Monday, July 25, 2011

A Framework for K-12 Science Education: Practices, Crosscutting Concepts, and Core Ideas

A Framework for K-12 Science Education: Practices, Crosscutting Concepts, and Core Ideas

http://www8.nationalacademies.org/onpinews/newsitem.aspx?RecordID=13165

"WASHINGTON – A report (http://www.nap.edu/catalog.php?record_id=13165) released [July 19, 2011] by the National Research Council presents a new framework for K-12 science education that identifies the key scientific ideas and practices all students should learn by the end of high school.  The framework will serve as the foundation for new K-12 science education standards, to replace those issued more than a decade ago.  The National Research Council is the operating arm of the National Academy of Sciences and National Academy of Engineering; all three are independent, nongovernmental organizations.

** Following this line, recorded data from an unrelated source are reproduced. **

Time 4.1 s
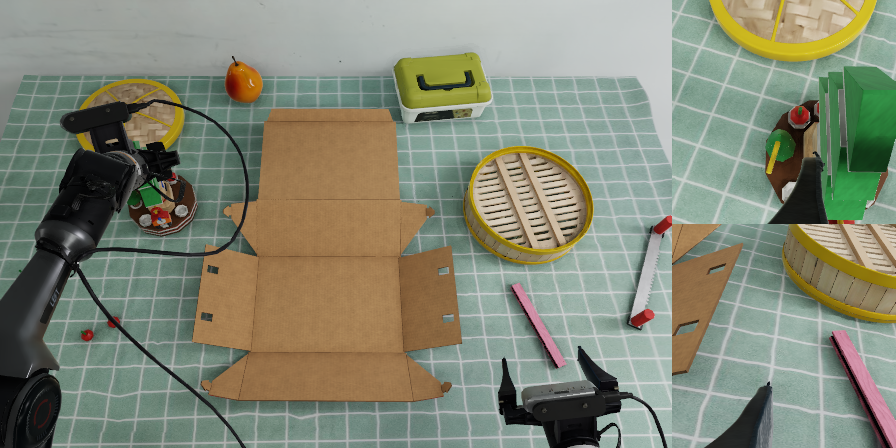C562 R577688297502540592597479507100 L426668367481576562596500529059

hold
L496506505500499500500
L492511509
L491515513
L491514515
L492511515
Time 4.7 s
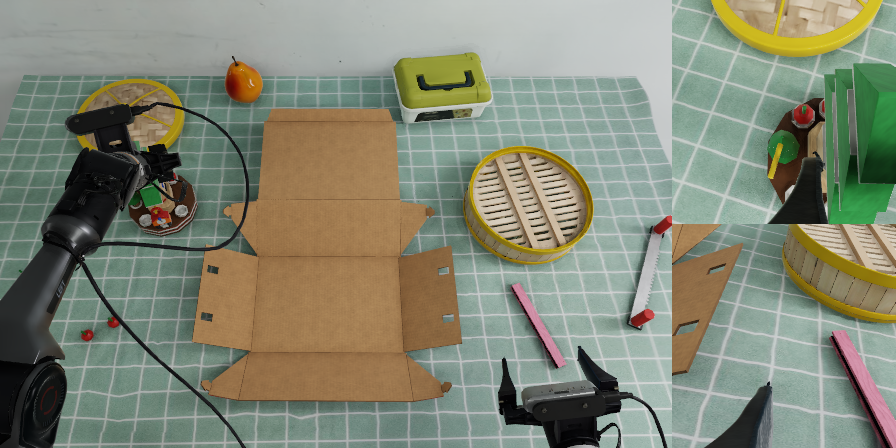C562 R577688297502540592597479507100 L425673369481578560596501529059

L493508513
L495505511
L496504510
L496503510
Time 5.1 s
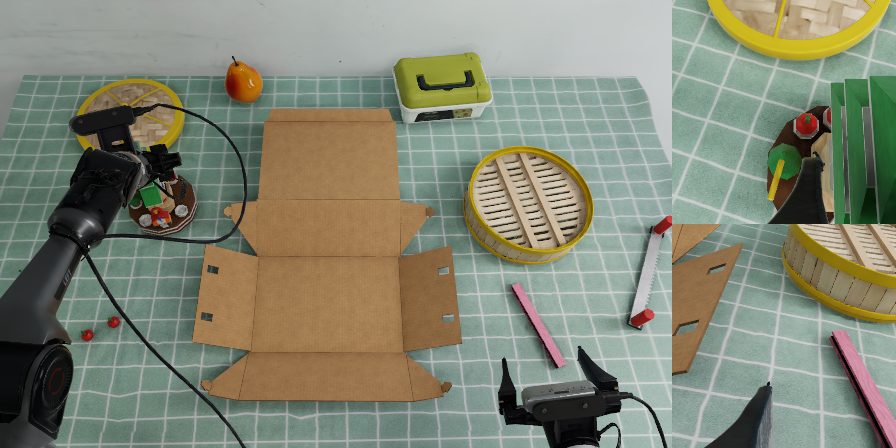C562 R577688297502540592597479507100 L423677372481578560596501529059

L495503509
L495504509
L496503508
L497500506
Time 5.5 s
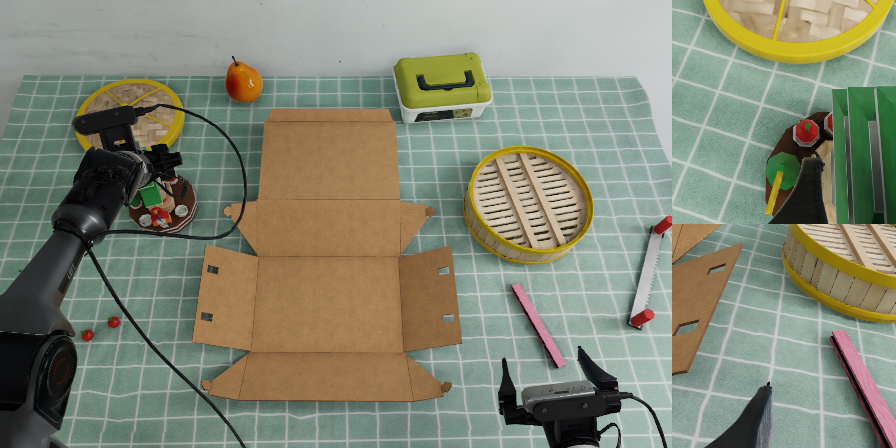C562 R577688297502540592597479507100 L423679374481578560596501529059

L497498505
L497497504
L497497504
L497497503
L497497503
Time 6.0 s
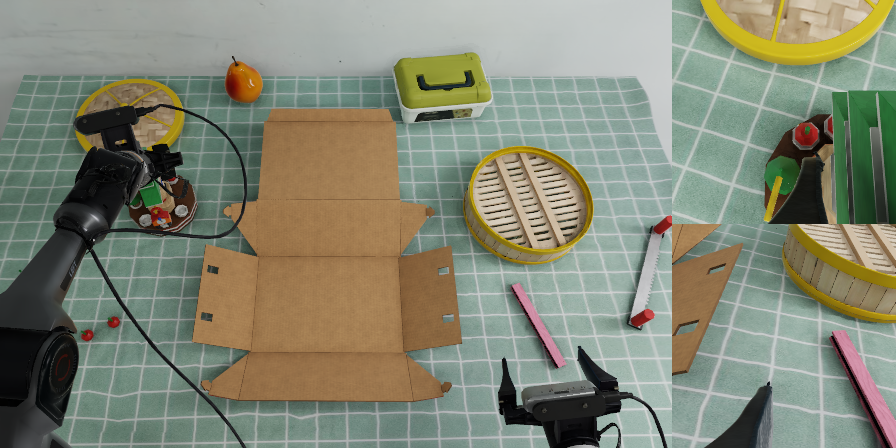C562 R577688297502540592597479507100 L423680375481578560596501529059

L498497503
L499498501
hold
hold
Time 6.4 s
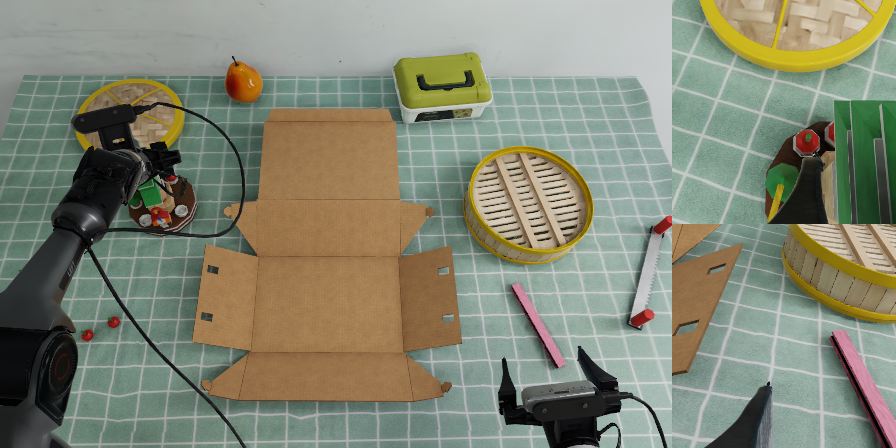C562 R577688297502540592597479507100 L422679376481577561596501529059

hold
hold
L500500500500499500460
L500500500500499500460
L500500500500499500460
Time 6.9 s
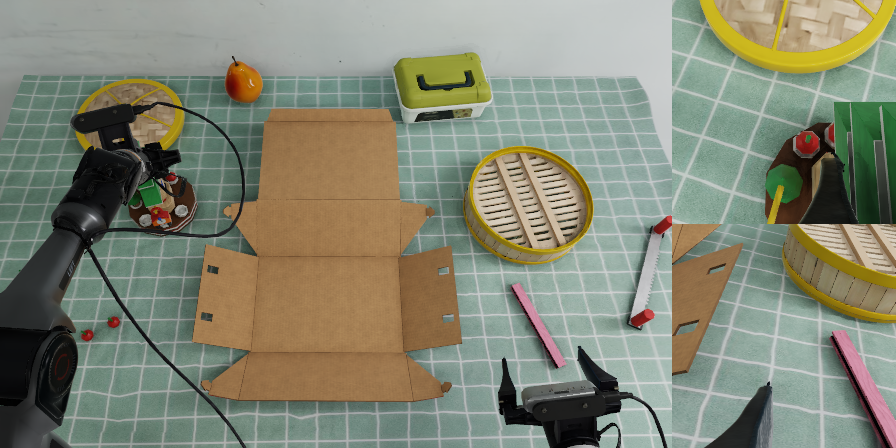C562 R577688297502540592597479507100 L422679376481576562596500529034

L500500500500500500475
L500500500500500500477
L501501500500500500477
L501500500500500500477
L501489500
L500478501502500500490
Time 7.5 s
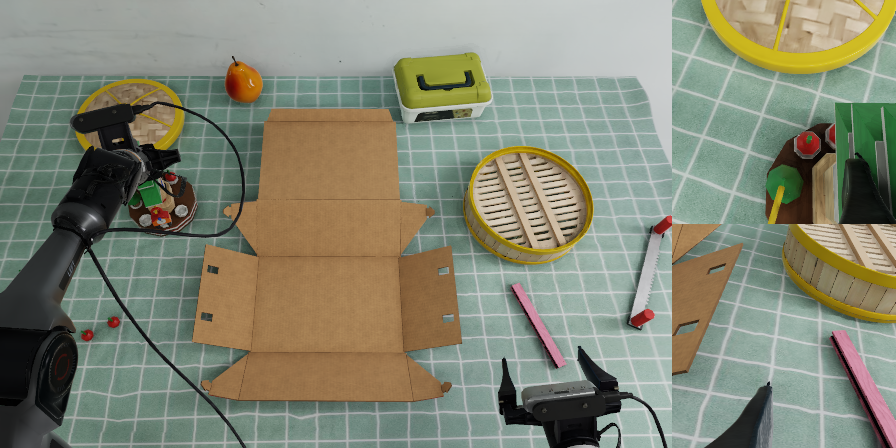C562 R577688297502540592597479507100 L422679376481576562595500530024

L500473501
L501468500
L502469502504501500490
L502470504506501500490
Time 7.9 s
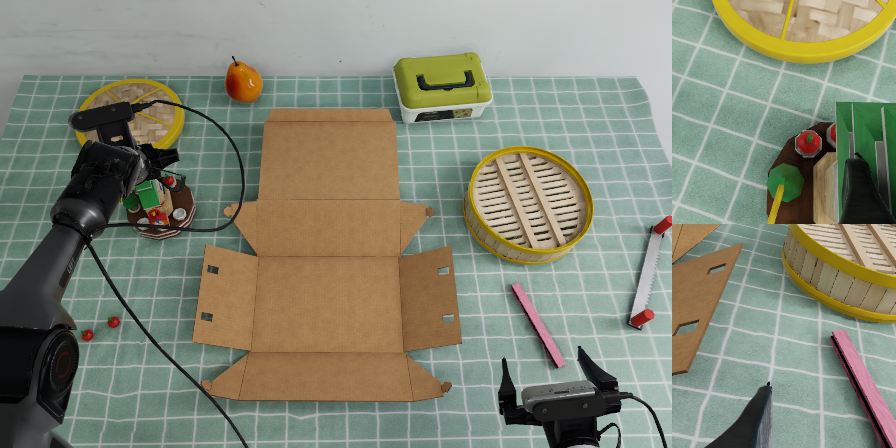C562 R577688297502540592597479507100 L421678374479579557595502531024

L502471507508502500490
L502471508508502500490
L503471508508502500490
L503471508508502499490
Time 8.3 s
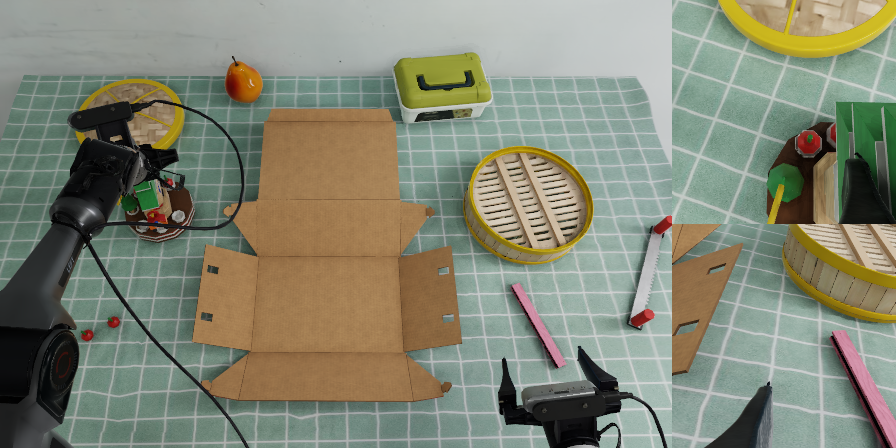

The committee that wrote the report sees the need for significant improvements in how science is taught in the U.S. [emphasis added]  The new framework is designed to help students gradually deepen their knowledge of core ideas in four disciplinary areas over multiple years of school, rather than acquire shallow knowledge of many topics.  And it strongly emphasizes the practices of science – helping students learn to plan and carry out investigations, for example, and to engage in argumentation from evidence."